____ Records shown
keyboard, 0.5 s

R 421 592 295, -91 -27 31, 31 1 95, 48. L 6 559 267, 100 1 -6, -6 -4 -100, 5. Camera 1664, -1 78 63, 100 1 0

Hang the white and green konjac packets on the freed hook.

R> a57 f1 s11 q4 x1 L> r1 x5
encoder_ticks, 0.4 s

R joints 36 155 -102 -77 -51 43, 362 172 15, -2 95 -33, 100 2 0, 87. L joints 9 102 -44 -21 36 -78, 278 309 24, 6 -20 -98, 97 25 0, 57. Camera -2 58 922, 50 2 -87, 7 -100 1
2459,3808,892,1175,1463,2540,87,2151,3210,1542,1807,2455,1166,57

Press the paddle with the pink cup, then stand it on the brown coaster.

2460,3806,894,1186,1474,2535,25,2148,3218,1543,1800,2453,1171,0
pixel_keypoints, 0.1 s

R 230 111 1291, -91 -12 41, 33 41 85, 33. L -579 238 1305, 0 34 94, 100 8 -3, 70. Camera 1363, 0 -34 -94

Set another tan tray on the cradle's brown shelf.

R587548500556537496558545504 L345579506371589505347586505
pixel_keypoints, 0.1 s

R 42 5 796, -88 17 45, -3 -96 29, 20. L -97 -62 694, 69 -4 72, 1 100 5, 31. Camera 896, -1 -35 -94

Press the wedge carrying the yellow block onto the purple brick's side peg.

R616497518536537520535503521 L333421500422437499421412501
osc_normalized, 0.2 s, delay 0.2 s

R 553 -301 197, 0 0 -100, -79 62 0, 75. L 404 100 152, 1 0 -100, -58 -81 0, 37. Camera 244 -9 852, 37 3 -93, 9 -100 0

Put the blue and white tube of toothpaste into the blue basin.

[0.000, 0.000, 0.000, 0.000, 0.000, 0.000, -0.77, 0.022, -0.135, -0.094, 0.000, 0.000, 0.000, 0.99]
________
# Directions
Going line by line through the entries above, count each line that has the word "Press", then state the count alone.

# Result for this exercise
2